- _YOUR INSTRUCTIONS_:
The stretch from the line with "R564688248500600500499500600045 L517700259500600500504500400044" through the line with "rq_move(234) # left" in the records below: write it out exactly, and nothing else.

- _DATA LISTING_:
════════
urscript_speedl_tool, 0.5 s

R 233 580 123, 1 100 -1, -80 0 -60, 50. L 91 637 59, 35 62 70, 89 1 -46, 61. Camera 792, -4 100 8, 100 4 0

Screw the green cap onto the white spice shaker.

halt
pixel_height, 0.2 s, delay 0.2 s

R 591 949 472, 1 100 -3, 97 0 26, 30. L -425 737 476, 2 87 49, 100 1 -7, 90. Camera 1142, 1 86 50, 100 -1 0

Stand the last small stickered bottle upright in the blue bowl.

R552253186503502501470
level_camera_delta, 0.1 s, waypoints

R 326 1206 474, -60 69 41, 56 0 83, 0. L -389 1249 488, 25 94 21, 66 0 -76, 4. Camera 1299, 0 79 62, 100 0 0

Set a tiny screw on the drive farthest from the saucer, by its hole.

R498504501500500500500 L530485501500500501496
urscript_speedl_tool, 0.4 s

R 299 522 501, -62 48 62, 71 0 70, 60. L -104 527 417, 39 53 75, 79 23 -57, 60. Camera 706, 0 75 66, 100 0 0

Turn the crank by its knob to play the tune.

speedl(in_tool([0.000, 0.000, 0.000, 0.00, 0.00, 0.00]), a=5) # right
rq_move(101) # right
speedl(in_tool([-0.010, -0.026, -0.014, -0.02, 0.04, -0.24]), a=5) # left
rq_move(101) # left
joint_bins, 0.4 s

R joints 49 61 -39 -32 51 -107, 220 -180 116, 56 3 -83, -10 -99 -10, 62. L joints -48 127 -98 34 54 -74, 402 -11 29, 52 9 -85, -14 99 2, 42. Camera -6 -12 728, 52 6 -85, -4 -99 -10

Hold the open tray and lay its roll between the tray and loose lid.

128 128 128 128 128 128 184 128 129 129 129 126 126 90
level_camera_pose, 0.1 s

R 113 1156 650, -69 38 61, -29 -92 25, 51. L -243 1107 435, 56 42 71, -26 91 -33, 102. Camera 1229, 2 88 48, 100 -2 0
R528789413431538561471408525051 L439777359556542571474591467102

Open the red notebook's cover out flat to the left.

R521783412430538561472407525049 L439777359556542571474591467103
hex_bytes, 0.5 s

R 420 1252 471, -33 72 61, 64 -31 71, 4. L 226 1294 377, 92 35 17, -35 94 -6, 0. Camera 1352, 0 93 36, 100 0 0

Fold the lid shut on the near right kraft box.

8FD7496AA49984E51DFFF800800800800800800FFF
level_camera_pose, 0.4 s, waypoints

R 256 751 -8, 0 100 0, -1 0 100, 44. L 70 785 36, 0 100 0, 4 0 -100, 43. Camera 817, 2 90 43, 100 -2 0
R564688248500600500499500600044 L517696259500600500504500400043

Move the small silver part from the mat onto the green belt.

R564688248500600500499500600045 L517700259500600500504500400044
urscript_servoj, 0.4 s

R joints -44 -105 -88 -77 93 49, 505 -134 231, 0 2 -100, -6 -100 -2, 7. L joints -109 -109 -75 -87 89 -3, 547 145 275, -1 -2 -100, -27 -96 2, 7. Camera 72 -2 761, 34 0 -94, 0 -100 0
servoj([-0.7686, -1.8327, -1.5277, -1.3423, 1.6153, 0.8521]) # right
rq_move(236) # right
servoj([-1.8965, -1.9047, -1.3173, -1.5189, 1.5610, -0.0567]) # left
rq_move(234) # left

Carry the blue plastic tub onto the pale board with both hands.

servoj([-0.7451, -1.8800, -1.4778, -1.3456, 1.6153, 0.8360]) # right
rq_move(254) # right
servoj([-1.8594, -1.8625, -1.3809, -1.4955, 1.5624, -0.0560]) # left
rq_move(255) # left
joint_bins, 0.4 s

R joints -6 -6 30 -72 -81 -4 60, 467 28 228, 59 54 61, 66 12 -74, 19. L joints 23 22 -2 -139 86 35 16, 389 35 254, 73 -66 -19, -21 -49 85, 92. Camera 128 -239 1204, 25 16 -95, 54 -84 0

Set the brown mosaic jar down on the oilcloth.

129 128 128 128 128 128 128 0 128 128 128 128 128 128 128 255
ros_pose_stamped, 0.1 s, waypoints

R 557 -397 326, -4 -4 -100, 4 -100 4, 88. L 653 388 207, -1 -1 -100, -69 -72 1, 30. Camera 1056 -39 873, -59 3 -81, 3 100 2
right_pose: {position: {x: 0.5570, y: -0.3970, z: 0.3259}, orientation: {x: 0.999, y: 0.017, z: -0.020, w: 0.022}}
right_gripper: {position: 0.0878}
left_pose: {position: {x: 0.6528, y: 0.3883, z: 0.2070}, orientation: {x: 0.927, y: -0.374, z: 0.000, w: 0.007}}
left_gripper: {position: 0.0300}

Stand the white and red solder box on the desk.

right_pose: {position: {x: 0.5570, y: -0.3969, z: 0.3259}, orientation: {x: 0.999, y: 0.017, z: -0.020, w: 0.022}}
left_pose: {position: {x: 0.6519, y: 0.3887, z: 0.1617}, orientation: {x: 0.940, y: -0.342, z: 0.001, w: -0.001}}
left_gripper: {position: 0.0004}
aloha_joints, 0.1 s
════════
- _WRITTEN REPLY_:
R564688248500600500499500600045 L517700259500600500504500400044
urscript_servoj, 0.4 s

R joints -44 -105 -88 -77 93 49, 505 -134 231, 0 2 -100, -6 -100 -2, 7. L joints -109 -109 -75 -87 89 -3, 547 145 275, -1 -2 -100, -27 -96 2, 7. Camera 72 -2 761, 34 0 -94, 0 -100 0
servoj([-0.7686, -1.8327, -1.5277, -1.3423, 1.6153, 0.8521]) # right
rq_move(236) # right
servoj([-1.8965, -1.9047, -1.3173, -1.5189, 1.5610, -0.0567]) # left
rq_move(234) # left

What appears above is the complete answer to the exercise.